Data location constraints


While FoundationDB meets most of our requirements, one challenge that we are having is figuring out how to “pin” the data down to a particular geo region and make sure that the data is not replicated outside of the home region. Our testing shows that having the data colocated in the same region with the clients delivers the fastest query performance. We have this working already with regional SQL databases replicated across multiple data centers within the region. We tried a variety of FoundationDB replication options (datacenter, data_hall, etc.) but we are still seeing the data being replicated globally. This leads to worse performance that what we have in place today.

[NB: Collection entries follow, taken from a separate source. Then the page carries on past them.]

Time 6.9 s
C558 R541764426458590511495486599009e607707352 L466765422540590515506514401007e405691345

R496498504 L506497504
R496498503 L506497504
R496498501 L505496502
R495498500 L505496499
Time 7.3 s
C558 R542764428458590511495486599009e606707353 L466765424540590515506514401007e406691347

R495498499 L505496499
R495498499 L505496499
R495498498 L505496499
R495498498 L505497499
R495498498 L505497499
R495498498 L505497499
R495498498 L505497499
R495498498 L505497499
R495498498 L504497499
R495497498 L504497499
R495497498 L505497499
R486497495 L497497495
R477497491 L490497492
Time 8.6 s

We were hoping to turn all these silo-ed databases into a global cluster and enable the data to flow freely without having to do lots of ETLs.

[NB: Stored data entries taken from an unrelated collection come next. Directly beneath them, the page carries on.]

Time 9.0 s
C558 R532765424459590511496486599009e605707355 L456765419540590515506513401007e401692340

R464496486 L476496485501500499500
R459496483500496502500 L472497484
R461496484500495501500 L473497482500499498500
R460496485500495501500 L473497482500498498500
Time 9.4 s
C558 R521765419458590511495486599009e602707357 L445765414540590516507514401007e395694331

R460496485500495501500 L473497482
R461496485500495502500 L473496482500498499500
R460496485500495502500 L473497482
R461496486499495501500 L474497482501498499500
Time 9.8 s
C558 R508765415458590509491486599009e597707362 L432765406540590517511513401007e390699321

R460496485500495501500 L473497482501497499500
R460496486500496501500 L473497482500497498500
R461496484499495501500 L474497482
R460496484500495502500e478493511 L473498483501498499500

Has anyone else tried to make this work?

Any guidance will be greatly appreciated.

Thanks in advance,
Aurelian ‘AD’ Dumitru
VP Engineering

I previously asked a similar question regarding data protection and this doesn’t appear to be on the roadmap. You would have to build this yourself using FoundationDB as a building block.

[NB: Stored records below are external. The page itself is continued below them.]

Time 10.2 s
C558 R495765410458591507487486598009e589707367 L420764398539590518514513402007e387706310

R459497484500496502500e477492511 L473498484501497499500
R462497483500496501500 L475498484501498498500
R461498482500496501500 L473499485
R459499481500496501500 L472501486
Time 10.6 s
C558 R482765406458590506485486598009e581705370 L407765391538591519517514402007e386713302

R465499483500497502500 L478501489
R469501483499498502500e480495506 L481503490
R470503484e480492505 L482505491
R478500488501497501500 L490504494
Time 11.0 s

FoundationDB does not offer locale-aware replication in the sense you are using the term. The closest it has it something like the three_datacenter mode where it makes sure that everything is stored in three different data centers, which allows for solving the problem of “I want to be able to survive a datacenter going down and not lose availability or durability”. (It is locale aware in that it chooses locations to place your data while keeping the locale in mind.) It doesn’t have something like “store these data (about my eastern US customers) in this (eastern US) datacenter and these data (about my western US customers) in this (western US) detacenter”.

As @ryanworl alludes to, if you wanted to do something like separate your data like that, you would still have to do something like have one FDB cluster per region or per DC, so you could use FDB clusters as the building block, but it doesn’t work like that out of the box.

That being said, FoundationDB does allow you to specify locality information about your clients and servers that can allow for things like “DC-aware” queries. In particular, you need to set the --locality_datacenter_id and (for good measure) --locality_machine_id command line arguments to fdbserver. Then if you also call set_datacenter_id and set_machine_id on all of your clients, then any client who sees that there is data available from its own datacenter (or machine if you sometimes run clients and servers on the same machine) will use that one if available. This doesn’t help with commit latencies (or with get-read-version latencies…), but it can be useful for making reads significantly faster in multi-DC configurations.

So, if your use case were instead, “I have one global DB that I want to be able to query from multiple DCs with only single-DC latencies,” then FDB could probably do it, though you’d still be putting the data everywhere.

I will also say that a lot of our multi-DC story gets better in 6.0 (with more work to make more things DC-local so most things are LAN latencies rather than WAN latencies). There is still some work to this affect currently on the 6.1 milestone:

Thanks Alec! Much appreciated!

We’ll be more than happy to take those new features for a test drive. Please keep us posted.

Aurelian ‘AD’ Dumitru
VP Engineering